Towards safe optimization the storage related gas cost

Towards safe optimization of the storage-related gas cost

TL;DR

This post follows the idea of EIP-2929 to optimize gas cost by ensuring de-facto storage loads inherent in those opcodes are priced correctly. Evaluations demonstrate our optimizations can reduce about 30% gas cost (i.e., transaction fee).

This post is a summary of our research paper “Z. He, Z. Li et al., Maat: Analyzing and Optimizing Overcharge on Blockchain Storage. (Usenix FAST25)”, you can read the full paper here.

Introduction

Our research identifies three inconsistency issues, in which gas cost of storage is higher than de-facto storage loads (e.g., a memory load is charged as the gas cost of a disk load). These three inconsistency issues occur in Ethereum’s storage operations, including 1) continuous access accounts/slots within a block, 2) cross-block access within 128 blocks, and 3) deployment of duplicate smart contracts.
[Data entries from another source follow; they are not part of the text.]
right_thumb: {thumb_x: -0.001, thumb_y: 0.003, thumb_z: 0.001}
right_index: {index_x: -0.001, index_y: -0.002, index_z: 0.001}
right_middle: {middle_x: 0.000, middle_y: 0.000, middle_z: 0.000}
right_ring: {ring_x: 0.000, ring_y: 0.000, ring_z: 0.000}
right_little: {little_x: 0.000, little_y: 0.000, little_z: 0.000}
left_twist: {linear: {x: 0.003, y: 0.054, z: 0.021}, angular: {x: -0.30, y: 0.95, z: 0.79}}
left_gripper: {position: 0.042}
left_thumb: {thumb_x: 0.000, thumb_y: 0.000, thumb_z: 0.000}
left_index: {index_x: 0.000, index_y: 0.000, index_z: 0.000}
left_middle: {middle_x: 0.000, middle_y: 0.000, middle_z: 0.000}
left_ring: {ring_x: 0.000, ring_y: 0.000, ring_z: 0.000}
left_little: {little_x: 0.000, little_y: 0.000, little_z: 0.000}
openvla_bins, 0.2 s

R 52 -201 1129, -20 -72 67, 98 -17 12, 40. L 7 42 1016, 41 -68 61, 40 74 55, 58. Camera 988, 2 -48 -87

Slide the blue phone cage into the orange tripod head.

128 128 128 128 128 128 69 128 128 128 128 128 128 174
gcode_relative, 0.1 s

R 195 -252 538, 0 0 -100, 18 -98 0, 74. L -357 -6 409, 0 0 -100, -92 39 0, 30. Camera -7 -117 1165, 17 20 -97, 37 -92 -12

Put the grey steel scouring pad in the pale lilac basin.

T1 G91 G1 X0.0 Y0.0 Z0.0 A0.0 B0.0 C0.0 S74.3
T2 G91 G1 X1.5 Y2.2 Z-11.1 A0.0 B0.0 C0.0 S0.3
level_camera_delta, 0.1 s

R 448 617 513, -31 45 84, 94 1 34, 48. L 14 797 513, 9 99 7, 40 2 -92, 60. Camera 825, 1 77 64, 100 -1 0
Furthermore, we propose four related optimization rules to address these issues by ensuring de-facto storage loads inherent in those opcodes are priced correctly.
Meanwhile, we also prove our optimizations are compatible with Ethereum’s consensus and maintain storage operation consistency across heterogeneous Ethereum nodes.

Finally, we evaluate our optimizations using Ethereum data from block #18M (Aug-26-2023) to #19M (Jan-13-2024) and corresponding data on BSC. Extensive evaluations of Maat on Ethereum reveal a 32% reduction in transaction fees, amounting to 5.6M USD in weekly savings and nearly outperforming the EIP-2929 by nearly three times.

EIP-2929

Before introducing our optimizations, it is essential to understand EIP-2929, which plays a crucial role in the context of our research. EIP-2929 aims to ensure that the gas costs associated with storage operations within a single transaction are accurately priced. One of its key design goals is to reduce memory access costs within the same transaction, thereby lowering overall gas fees.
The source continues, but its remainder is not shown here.